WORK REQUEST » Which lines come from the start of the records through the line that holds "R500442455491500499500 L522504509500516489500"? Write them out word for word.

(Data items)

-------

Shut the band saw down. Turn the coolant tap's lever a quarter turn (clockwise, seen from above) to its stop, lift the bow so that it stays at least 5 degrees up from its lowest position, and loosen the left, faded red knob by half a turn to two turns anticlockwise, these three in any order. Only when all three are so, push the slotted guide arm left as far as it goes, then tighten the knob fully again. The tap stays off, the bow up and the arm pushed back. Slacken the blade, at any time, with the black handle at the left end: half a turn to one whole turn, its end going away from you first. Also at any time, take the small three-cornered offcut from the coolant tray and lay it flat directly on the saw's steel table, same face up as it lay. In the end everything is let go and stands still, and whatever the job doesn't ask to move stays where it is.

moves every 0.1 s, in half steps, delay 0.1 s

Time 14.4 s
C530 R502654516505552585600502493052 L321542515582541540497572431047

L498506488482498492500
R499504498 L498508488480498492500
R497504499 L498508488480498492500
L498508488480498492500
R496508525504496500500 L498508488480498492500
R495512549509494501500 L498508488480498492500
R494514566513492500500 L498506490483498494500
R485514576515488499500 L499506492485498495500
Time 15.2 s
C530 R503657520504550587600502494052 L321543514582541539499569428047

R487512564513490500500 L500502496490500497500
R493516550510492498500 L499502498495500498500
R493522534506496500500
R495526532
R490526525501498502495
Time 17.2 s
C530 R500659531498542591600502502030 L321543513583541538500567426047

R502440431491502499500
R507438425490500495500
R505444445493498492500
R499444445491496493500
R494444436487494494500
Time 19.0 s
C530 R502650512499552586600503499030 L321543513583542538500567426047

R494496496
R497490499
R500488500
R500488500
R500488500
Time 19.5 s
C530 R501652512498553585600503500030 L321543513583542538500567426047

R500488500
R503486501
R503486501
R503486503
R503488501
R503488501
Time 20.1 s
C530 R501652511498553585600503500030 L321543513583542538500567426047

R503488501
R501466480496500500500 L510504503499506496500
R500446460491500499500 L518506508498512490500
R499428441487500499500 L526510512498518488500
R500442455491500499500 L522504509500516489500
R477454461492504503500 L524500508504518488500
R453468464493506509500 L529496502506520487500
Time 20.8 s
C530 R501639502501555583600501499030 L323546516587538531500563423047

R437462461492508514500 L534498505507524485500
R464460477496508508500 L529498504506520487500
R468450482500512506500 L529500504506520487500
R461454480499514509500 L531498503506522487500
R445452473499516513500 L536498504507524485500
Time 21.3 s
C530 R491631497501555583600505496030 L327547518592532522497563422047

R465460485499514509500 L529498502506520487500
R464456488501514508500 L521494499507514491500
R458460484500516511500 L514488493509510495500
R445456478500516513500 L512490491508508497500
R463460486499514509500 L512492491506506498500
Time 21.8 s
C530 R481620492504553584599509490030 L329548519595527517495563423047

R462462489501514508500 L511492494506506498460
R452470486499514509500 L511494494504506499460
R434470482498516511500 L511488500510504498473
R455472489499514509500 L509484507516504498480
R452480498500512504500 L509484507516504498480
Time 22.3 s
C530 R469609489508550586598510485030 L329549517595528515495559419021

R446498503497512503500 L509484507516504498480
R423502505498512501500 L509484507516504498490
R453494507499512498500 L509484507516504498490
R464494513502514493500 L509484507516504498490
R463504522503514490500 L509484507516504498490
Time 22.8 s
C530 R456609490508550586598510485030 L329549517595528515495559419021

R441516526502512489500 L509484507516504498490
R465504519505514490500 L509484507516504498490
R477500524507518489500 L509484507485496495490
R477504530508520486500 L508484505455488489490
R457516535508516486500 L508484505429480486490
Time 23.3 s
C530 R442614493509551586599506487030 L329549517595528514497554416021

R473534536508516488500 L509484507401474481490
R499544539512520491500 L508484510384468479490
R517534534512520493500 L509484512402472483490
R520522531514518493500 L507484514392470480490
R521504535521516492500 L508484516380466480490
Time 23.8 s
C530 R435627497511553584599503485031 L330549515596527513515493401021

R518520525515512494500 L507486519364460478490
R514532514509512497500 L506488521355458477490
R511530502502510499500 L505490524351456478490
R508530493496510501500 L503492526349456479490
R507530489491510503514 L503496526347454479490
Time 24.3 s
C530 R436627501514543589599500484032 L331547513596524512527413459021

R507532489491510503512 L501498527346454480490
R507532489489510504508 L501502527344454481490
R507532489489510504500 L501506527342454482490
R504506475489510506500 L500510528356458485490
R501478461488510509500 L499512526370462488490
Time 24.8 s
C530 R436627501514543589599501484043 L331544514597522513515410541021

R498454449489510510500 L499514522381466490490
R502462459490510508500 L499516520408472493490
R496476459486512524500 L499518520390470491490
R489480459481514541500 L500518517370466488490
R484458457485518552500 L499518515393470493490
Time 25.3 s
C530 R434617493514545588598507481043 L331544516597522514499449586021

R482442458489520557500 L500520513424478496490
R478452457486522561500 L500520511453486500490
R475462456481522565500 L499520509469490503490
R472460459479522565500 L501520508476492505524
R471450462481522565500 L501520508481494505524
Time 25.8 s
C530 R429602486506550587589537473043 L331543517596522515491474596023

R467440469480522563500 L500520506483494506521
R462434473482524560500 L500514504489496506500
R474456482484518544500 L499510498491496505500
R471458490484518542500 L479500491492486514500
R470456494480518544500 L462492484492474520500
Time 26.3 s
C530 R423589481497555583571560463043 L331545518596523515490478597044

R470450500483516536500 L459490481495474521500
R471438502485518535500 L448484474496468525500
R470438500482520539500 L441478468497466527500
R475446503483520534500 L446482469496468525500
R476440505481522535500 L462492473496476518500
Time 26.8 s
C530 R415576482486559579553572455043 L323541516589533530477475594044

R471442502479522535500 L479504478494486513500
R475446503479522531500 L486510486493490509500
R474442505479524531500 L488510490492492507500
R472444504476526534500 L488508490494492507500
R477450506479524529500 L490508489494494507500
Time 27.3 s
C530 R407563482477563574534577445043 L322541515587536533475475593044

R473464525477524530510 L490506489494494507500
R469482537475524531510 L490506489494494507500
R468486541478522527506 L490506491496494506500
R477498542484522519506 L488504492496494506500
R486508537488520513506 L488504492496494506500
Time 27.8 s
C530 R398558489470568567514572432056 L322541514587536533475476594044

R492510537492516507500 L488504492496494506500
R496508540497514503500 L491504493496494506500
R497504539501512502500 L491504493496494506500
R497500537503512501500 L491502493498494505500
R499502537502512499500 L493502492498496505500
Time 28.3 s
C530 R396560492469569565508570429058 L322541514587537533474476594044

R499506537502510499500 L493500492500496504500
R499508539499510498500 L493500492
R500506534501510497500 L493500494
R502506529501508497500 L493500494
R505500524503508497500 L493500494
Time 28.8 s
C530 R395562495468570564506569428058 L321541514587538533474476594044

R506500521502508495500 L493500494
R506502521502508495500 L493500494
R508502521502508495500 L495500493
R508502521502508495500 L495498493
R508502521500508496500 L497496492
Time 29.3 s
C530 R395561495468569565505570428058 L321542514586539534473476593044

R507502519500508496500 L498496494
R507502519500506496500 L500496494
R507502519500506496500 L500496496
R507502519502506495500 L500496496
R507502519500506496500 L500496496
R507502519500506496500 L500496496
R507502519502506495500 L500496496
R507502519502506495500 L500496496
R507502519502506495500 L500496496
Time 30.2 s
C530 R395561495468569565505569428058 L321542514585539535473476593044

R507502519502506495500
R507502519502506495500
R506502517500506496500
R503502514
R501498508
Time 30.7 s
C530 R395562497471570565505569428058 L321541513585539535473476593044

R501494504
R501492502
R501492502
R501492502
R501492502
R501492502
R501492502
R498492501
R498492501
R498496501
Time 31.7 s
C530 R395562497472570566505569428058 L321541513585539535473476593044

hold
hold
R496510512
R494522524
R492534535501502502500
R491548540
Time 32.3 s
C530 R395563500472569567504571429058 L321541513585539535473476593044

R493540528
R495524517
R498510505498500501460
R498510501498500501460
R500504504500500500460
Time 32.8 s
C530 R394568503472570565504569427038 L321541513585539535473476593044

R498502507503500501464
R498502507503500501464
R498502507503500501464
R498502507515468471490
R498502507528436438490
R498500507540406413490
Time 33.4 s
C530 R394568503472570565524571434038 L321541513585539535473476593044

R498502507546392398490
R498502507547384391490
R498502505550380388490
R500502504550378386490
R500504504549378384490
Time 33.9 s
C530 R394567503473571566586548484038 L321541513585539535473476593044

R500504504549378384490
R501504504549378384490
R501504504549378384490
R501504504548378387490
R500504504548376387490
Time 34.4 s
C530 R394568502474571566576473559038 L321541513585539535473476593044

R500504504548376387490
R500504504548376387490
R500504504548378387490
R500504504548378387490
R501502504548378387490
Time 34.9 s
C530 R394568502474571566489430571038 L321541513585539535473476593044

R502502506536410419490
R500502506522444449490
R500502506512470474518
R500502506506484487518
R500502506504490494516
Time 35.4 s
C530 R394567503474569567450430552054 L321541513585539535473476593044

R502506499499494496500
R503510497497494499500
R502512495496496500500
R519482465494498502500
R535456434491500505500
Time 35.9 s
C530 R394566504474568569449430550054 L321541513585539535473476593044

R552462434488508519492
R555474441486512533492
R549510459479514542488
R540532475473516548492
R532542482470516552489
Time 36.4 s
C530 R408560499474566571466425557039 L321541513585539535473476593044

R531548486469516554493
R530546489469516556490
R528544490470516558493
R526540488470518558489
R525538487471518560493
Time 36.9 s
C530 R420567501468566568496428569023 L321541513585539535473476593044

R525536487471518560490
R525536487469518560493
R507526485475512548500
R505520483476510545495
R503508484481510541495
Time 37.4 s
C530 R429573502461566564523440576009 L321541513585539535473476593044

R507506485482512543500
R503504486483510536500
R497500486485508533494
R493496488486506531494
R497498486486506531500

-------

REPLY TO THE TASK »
Shut the band saw down. Turn the coolant tap's lever a quarter turn (clockwise, seen from above) to its stop, lift the bow so that it stays at least 5 degrees up from its lowest position, and loosen the left, faded red knob by half a turn to two turns anticlockwise, these three in any order. Only when all three are so, push the slotted guide arm left as far as it goes, then tighten the knob fully again. The tap stays off, the bow up and the arm pushed back. Slacken the blade, at any time, with the black handle at the left end: half a turn to one whole turn, its end going away from you first. Also at any time, take the small three-cornered offcut from the coolant tray and lay it flat directly on the saw's steel table, same face up as it lay. In the end everything is let go and stands still, and whatever the job doesn't ask to move stays where it is.

moves every 0.1 s, in half steps, delay 0.1 s

Time 14.4 s
C530 R502654516505552585600502493052 L321542515582541540497572431047

L498506488482498492500
R499504498 L498508488480498492500
R497504499 L498508488480498492500
L498508488480498492500
R496508525504496500500 L498508488480498492500
R495512549509494501500 L498508488480498492500
R494514566513492500500 L498506490483498494500
R485514576515488499500 L499506492485498495500
Time 15.2 s
C530 R503657520504550587600502494052 L321543514582541539499569428047

R487512564513490500500 L500502496490500497500
R493516550510492498500 L499502498495500498500
R493522534506496500500
R495526532
R490526525501498502495
Time 17.2 s
C530 R500659531498542591600502502030 L321543513583541538500567426047

R502440431491502499500
R507438425490500495500
R505444445493498492500
R499444445491496493500
R494444436487494494500
Time 19.0 s
C530 R502650512499552586600503499030 L321543513583542538500567426047

R494496496
R497490499
R500488500
R500488500
R500488500
Time 19.5 s
C530 R501652512498553585600503500030 L321543513583542538500567426047

R500488500
R503486501
R503486501
R503486503
R503488501
R503488501
Time 20.1 s
C530 R501652511498553585600503500030 L321543513583542538500567426047

R503488501
R501466480496500500500 L510504503499506496500
R500446460491500499500 L518506508498512490500
R499428441487500499500 L526510512498518488500
R500442455491500499500 L522504509500516489500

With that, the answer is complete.